The Hebrew word Va'Etchanan actually doesn't mean covenant, it mean 'and I implore'. As we gather from reading only a little further this is referring to the time when Moses begs the Lord to enter Canaan. However, what really stood out to me in this passage was the mention of cutting a covenant.
Watch yourselves, so that you do not forget the covenant of Adonai your God, which He cut with you, and make for yourselves a graven image in the form of anything that Adonai your God has forbidden you. -- Deuteronomy 4:23 TLV
Adonai our God cut a covenant with us in Horeb. -- Deuteronomy 5:2 TLV
I chose this version because of the use of the word cut. This is the Hebrew karath. It was very interesting to look up the meanings of this word and how the most important covenant we make is inseparable with this word.
When Moses stated the term "cut Covenant" we find a repeat of the Ten Words listed. Such Words cut through two tablets of stone as God passed through, giving the conditions of the Covenant. This is not the covenant that many New Testament churches want to grasp today. However, can you separate Christ from this Covenant, or from any other? He did still adhere to this Covenant and it is by His keeping of it that so many in their logic claim exemption to keep it themselves. If He did not keep it, is He an eligible Savior? Do you still claim the 'Noahic Covenant' when you see a rainbow? Aren't the blessings through Christ the principles you see in the Abrahamic Covenant? As we uncover the Hebrew word karath I also hope you will further study to see how covenants where God is one of the parties involved are inseparable one to another.
The word itself means to covenant, very specifically by cutting of flesh and passing through the pieces. I'm reflecting the context of the passages above, when God's Covenant came by cutting of tablets in two and passing through them as the Words were written.
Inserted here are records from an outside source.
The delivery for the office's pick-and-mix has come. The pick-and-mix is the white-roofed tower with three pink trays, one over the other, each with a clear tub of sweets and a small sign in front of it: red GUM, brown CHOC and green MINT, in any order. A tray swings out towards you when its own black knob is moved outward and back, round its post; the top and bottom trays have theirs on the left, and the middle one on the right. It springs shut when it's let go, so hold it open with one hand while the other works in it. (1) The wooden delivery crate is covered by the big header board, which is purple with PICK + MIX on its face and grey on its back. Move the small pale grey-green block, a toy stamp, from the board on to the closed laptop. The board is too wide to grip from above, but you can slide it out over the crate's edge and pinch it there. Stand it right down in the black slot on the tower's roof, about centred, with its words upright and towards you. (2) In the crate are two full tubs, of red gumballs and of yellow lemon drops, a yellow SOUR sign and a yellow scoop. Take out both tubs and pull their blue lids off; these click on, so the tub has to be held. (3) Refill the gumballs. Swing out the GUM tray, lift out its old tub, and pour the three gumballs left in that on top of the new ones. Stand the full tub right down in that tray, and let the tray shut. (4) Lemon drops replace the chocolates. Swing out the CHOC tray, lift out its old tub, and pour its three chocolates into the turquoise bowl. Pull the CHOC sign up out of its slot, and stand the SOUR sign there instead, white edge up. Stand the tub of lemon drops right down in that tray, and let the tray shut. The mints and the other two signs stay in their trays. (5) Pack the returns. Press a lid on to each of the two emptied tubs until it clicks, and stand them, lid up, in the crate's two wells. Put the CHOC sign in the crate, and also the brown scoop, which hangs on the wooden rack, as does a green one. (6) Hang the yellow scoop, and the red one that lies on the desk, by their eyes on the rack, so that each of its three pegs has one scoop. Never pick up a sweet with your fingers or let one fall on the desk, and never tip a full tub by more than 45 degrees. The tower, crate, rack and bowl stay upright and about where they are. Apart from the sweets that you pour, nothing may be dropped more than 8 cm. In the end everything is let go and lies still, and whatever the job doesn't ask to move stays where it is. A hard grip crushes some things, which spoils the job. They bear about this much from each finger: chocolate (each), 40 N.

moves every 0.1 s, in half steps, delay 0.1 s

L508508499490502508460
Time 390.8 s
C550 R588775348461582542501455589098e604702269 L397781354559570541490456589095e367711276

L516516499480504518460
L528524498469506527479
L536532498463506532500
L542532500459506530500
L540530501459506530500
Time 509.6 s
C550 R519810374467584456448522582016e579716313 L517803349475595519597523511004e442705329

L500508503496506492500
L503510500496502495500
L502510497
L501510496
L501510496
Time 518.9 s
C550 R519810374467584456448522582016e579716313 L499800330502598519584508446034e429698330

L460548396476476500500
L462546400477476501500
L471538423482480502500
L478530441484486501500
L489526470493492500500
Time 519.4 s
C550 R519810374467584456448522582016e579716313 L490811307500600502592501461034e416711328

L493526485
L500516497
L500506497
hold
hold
I am also more immediately taken back to God's covenant with Abraham in Genesis fifteen. I noticed how it records God telling Abraham to bring Him certain animals as He prepares to make a covenant with him. I also noticed that it does not say that God told Abraham to cut the animals, but that Abraham did it anyway. Before the Torah was written with the laws of sacrifice, it was understood that there had to be tearing and there had to be blood for this type of covenant. The Lord then passed through the parts as He made a covenant with Abraham.
It means to be chewed. This must be reason why Luke 22:13-28 is the New Testament reading this week. In this passage, we see how Yeshua cuts the bread by breaking it and, after offering it, offers the wine as His blood in this renewed covenant. Do you see how the Seder's bread and the wine (yes, symbolic of His body and blood) is so closely related to the cutting of the animals and the blood shed by them? However, we must partake, and by this we must then do as Yeshua said about His body: take it and eat. Chew.
Of course, we must remember that the Luke passage is about the Passover. Yet, look at the similarities of the Passover and the covenant with Abraham: Both involve cutting of animals and blood shed (you must cut the lamb to get the blood), and both involve a passing. God passes through the animals in both.
Now, going back to Abraham. I noticed by command that Abraham brought the animals and sacrificed them himself. I also read enough to know that lambs don't show up on Passover already sacrificed, but rather the people had to physically gather a lamb and bring it forward to sacrifice it at their hands. We knew a family in Costa Rica who was raising their own food. They told us of the time they slaughtered their first goat. Not only was the goat aged enough but it had also turned aggressive -- so aggressive that they wholly approached it expecting a fight. To their surprise, he submitted. They said it was as if he not only knew it was coming, but he knew it was his job to be food and he was ready. I say this because Yeshua did say that nobody took His life from Him but He laid it down. However, man did physically bring the Lamb to the slaughter and did physically slaughter Him. Yeshua, like that goat, knew his purpose and was ready. It should ever humble us that without our hands physically bringing Him to sacrifice and as the sacrifice, we wouldn't have a part in Covenant.
Yet, we should also be aware that in this Covenant has conditions -- not conditional love, but conditional covenant. They are not the same thing, to an extent. Anyone who has had to step away from another who was abusing their relationship understands that all too well. I say "to an extent" because the commands in the covenant are indeed acts of love, but there are several words in both the Hebrew and Greek that we pile together to mean the one word love. The commands are given by God, who alone is love, and who alone has authority to give this definition of what it means to love. However, love as far as goodwill is concerned...it is very clear that God extends this to all mankind. He has the right to state covenant conditions because He presents it and He paid for it Himself with His sacrifice and blood shed.
The sacrifice of the Lamb... What a special event wherein God demonstrated His love toward us. How do we demonstrate our love in return? It is in the Covenant.